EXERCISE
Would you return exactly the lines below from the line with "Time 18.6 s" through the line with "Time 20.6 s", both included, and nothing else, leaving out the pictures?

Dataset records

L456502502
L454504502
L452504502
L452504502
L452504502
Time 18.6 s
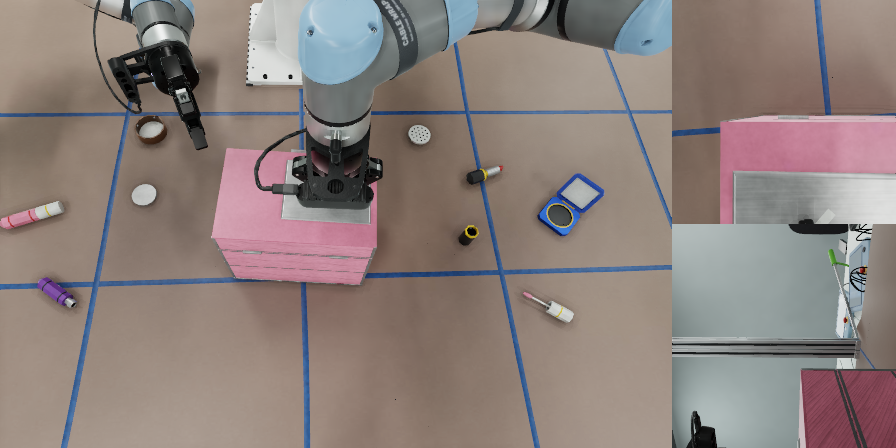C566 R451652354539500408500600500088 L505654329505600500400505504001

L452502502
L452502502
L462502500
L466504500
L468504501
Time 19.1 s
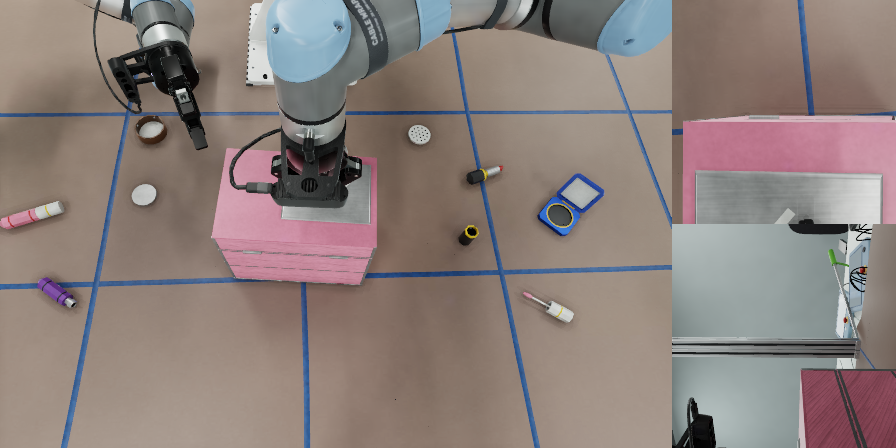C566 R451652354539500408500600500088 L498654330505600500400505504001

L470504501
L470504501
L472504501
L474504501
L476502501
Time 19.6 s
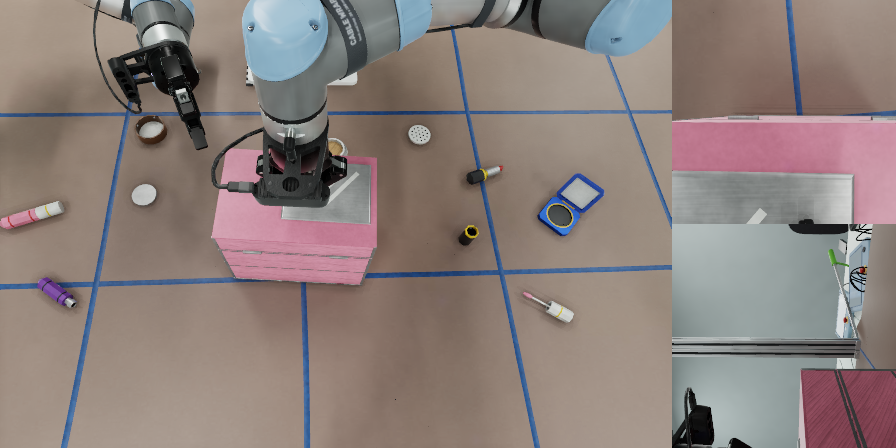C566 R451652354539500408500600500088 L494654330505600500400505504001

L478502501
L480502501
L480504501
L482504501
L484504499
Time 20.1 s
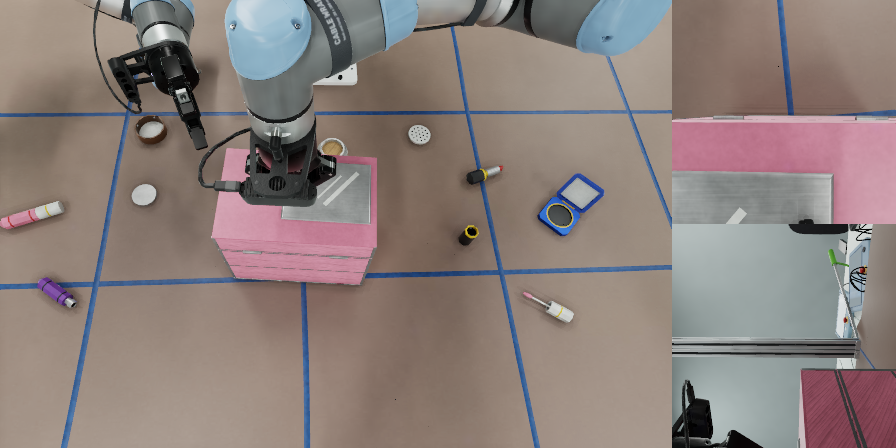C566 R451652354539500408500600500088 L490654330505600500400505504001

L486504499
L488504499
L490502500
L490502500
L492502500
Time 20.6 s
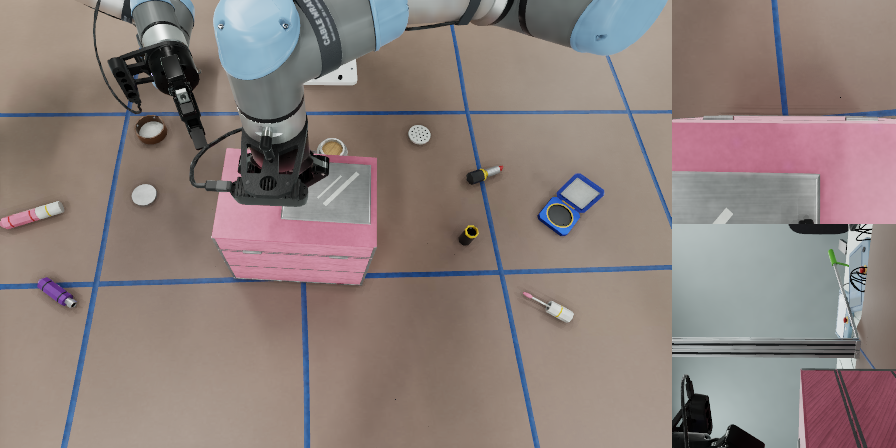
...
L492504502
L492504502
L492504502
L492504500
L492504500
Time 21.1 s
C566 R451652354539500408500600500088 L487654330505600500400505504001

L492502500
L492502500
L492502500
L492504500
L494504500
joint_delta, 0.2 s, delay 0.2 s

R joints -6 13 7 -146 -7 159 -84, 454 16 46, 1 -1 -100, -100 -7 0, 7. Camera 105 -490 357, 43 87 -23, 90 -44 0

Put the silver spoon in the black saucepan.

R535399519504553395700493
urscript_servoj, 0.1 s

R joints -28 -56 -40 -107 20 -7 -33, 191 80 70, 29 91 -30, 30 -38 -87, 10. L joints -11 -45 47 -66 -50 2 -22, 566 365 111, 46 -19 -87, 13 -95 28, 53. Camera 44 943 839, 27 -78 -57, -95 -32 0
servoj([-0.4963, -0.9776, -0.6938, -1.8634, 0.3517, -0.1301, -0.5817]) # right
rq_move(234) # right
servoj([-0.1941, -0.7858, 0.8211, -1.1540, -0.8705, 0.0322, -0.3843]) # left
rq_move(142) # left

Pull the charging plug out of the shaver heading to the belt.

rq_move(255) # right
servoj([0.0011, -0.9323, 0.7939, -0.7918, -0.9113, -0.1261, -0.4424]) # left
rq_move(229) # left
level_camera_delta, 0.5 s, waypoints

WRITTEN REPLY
Time 18.6 s
C566 R451652354539500408500600500088 L505654329505600500400505504001

L452502502
L452502502
L462502500
L466504500
L468504501
Time 19.1 s
C566 R451652354539500408500600500088 L498654330505600500400505504001

L470504501
L470504501
L472504501
L474504501
L476502501
Time 19.6 s
C566 R451652354539500408500600500088 L494654330505600500400505504001

L478502501
L480502501
L480504501
L482504501
L484504499
Time 20.1 s
C566 R451652354539500408500600500088 L490654330505600500400505504001

L486504499
L488504499
L490502500
L490502500
L492502500
Time 20.6 s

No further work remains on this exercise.